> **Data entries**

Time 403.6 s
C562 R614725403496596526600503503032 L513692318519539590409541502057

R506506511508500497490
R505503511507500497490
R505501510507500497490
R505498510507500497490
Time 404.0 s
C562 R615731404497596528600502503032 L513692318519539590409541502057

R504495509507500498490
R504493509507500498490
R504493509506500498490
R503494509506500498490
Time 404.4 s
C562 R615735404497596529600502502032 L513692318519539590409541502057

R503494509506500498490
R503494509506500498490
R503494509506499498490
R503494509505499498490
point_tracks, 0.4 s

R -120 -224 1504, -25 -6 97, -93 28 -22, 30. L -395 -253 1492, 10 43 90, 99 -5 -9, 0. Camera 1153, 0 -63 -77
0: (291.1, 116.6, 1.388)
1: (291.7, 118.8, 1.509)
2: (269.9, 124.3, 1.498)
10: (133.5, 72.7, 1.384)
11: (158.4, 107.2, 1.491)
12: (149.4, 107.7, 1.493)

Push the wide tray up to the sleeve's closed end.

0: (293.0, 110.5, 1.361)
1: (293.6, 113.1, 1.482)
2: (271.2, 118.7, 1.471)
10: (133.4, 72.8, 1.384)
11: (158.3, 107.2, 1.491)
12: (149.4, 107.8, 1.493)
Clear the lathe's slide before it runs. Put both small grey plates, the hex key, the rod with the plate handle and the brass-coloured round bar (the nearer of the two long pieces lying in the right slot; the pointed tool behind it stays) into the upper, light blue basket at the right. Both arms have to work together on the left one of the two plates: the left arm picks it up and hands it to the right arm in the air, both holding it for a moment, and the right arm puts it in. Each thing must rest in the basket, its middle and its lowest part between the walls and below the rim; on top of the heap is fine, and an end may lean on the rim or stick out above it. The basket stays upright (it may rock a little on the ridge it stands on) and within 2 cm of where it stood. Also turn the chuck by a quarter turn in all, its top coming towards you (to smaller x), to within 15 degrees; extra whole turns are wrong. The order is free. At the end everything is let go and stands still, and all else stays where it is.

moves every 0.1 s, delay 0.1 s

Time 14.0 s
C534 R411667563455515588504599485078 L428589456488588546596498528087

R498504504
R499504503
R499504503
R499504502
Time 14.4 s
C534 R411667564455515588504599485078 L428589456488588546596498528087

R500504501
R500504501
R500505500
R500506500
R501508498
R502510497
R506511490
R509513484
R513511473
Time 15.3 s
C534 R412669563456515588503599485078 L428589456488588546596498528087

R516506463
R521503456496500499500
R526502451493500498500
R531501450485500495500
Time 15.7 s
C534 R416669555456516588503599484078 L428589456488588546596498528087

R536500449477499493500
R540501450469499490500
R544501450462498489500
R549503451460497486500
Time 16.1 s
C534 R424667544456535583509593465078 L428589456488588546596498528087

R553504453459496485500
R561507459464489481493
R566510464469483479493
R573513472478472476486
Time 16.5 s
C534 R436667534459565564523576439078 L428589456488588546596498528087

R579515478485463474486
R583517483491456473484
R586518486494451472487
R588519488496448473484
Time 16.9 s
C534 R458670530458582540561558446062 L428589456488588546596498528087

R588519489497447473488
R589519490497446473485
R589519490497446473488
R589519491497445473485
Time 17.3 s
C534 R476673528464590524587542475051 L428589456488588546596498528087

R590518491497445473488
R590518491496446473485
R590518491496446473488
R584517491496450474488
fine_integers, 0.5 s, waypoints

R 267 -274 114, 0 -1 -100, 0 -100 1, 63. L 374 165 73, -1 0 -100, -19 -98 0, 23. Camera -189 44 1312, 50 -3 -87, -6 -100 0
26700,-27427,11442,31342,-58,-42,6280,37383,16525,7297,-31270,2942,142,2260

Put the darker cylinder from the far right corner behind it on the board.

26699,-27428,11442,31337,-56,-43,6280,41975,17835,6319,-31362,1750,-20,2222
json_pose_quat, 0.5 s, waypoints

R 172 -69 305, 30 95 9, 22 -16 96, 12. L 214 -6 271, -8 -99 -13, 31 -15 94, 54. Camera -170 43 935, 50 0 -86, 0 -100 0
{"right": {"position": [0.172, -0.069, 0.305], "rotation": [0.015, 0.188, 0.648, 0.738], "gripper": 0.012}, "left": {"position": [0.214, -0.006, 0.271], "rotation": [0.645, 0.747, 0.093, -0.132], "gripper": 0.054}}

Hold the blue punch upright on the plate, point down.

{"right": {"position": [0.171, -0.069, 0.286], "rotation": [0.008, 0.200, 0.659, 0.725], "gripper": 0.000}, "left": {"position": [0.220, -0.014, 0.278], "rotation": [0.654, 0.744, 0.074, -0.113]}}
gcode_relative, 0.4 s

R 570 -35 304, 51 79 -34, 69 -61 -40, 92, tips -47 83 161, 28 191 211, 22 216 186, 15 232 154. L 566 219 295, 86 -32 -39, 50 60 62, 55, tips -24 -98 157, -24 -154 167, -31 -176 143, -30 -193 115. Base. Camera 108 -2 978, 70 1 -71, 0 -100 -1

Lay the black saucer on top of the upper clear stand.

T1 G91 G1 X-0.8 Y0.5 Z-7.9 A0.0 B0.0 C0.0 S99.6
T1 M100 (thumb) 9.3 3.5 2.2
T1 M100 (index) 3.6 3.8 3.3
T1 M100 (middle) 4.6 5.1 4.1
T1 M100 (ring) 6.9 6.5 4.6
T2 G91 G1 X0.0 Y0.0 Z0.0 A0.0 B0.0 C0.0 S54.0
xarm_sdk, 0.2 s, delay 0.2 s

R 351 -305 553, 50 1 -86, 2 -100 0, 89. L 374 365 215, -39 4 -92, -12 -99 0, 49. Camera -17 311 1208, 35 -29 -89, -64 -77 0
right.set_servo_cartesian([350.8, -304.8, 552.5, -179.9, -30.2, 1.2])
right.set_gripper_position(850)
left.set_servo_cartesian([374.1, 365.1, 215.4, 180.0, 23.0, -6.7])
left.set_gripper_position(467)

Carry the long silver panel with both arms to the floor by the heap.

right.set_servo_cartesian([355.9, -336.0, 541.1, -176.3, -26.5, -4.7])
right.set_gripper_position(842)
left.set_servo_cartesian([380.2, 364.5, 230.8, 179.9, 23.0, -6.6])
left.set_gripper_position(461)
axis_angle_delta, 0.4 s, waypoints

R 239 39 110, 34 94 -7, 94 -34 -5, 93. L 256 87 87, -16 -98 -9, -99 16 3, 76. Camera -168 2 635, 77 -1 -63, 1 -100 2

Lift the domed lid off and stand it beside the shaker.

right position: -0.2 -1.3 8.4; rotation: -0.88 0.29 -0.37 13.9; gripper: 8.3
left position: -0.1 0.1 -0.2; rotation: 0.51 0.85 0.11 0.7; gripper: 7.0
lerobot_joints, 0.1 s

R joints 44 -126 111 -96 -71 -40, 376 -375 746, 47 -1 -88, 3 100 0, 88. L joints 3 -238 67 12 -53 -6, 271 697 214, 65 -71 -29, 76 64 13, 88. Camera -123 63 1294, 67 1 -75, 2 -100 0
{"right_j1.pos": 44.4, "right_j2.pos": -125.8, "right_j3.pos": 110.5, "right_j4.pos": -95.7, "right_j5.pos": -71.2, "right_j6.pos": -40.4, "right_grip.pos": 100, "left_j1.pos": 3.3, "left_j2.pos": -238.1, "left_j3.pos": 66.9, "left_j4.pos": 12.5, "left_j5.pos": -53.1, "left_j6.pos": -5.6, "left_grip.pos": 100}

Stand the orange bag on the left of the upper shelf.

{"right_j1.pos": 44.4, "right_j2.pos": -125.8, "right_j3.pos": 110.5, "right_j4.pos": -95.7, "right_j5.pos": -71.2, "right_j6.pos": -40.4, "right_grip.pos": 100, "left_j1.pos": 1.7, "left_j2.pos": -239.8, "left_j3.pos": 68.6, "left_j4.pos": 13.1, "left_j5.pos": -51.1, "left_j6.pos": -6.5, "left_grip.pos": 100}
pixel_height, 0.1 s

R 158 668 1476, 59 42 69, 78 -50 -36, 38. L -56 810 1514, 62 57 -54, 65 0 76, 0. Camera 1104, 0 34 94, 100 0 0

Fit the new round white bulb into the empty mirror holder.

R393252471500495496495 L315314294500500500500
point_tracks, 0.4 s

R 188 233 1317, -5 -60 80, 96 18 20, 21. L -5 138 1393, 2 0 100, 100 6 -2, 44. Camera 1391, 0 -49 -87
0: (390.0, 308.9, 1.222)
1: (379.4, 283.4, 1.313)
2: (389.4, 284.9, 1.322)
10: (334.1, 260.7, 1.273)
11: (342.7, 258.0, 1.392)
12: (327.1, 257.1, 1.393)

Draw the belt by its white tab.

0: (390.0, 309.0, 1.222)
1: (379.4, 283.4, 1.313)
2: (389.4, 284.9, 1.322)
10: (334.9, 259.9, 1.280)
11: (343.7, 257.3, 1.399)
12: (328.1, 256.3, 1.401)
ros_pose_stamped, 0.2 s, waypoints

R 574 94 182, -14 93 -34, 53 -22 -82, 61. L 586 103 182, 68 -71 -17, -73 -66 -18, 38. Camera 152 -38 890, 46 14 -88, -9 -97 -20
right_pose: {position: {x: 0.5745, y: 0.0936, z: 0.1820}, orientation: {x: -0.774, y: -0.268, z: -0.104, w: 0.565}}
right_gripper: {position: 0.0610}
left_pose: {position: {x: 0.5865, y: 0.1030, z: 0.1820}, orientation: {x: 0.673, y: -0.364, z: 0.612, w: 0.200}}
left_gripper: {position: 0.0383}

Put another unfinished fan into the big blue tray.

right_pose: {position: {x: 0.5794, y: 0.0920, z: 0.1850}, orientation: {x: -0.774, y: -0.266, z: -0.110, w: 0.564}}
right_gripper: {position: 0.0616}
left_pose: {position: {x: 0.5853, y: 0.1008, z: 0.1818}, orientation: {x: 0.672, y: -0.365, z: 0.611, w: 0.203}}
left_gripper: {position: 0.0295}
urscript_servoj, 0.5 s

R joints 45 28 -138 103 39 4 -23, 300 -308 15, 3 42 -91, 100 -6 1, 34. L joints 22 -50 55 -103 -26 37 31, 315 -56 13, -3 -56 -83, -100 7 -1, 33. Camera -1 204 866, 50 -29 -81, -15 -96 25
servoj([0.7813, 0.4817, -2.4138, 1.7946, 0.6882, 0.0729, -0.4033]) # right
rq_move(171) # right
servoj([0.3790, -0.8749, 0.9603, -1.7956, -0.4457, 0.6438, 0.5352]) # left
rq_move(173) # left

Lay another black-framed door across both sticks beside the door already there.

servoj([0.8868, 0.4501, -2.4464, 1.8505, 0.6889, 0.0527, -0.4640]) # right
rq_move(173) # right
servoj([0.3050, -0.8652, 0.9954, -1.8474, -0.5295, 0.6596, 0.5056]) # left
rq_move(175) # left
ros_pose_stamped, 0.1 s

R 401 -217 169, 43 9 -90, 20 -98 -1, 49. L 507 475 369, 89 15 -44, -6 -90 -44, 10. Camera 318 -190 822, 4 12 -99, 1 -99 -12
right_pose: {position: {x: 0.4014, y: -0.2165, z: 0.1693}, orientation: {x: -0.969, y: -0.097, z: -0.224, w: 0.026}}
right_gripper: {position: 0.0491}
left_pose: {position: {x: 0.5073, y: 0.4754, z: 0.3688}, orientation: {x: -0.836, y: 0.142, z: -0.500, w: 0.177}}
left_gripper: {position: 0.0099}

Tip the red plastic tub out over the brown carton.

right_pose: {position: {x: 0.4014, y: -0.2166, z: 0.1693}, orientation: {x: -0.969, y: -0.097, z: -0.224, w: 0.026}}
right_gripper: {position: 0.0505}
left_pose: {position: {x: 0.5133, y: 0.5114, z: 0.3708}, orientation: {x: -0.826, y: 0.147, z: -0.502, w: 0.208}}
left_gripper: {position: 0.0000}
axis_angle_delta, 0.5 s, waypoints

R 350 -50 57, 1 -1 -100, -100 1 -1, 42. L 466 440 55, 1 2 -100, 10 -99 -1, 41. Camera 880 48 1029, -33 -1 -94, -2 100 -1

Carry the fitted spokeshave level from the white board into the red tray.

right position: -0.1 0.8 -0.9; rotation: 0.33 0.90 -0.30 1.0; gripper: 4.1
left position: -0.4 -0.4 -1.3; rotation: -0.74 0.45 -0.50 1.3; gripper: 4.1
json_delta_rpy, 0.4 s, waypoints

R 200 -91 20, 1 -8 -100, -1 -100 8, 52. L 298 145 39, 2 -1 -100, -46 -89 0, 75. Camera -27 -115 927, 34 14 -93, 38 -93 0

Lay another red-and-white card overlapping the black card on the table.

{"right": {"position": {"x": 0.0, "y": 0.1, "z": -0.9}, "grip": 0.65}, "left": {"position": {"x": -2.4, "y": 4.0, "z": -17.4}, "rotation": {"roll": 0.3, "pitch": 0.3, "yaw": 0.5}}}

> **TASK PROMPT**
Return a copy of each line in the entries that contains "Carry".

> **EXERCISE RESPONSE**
Carry the long silver panel with both arms to the floor by the heap.
Carry the fitted spokeshave level from the white board into the red tray.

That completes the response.